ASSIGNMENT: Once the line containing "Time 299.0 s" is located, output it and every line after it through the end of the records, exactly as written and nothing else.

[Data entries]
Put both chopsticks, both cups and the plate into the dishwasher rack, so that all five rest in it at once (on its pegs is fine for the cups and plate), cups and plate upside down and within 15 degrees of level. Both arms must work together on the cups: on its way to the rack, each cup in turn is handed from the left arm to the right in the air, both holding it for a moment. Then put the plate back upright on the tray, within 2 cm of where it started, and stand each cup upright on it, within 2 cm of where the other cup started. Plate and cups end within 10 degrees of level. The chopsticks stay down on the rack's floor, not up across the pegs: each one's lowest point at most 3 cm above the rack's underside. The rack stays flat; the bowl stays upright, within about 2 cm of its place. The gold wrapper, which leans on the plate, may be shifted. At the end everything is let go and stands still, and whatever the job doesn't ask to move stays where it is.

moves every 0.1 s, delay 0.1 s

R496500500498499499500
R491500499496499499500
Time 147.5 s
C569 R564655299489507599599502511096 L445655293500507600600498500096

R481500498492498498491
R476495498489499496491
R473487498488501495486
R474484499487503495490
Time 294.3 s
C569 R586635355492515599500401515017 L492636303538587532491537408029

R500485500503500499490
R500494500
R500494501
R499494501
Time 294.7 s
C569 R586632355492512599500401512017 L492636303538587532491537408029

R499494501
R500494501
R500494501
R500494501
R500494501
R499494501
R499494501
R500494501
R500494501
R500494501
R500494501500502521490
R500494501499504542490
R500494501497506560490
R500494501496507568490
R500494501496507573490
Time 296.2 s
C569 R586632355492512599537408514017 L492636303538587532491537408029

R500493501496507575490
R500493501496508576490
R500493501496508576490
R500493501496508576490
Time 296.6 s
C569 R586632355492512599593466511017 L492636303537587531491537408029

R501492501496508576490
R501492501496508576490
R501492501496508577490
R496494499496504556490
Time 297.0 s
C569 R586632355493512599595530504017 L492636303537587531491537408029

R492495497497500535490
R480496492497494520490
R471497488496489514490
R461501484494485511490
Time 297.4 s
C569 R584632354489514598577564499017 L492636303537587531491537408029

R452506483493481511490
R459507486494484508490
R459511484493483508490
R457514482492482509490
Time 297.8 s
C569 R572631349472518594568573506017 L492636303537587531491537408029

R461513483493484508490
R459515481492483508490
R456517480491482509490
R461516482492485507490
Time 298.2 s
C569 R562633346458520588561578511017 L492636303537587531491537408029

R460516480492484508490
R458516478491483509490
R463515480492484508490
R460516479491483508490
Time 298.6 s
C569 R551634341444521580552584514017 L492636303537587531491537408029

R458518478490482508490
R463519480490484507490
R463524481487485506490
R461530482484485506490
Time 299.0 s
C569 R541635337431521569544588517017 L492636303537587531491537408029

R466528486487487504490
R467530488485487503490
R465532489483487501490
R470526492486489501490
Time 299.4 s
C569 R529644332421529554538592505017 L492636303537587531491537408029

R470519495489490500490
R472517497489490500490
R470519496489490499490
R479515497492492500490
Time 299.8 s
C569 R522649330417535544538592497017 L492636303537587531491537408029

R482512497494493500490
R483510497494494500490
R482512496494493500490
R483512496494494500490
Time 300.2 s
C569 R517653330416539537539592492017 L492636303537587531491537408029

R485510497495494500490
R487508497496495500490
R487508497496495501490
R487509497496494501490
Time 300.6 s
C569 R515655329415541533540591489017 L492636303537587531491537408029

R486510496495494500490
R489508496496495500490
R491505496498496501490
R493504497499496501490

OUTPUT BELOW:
Time 299.0 s
C569 R541635337431521569544588517017 L492636303537587531491537408029

R466528486487487504490
R467530488485487503490
R465532489483487501490
R470526492486489501490
Time 299.4 s
C569 R529644332421529554538592505017 L492636303537587531491537408029

R470519495489490500490
R472517497489490500490
R470519496489490499490
R479515497492492500490
Time 299.8 s
C569 R522649330417535544538592497017 L492636303537587531491537408029

R482512497494493500490
R483510497494494500490
R482512496494493500490
R483512496494494500490
Time 300.2 s
C569 R517653330416539537539592492017 L492636303537587531491537408029

R485510497495494500490
R487508497496495500490
R487508497496495501490
R487509497496494501490
Time 300.6 s
C569 R515655329415541533540591489017 L492636303537587531491537408029

R486510496495494500490
R489508496496495500490
R491505496498496501490
R493504497499496501490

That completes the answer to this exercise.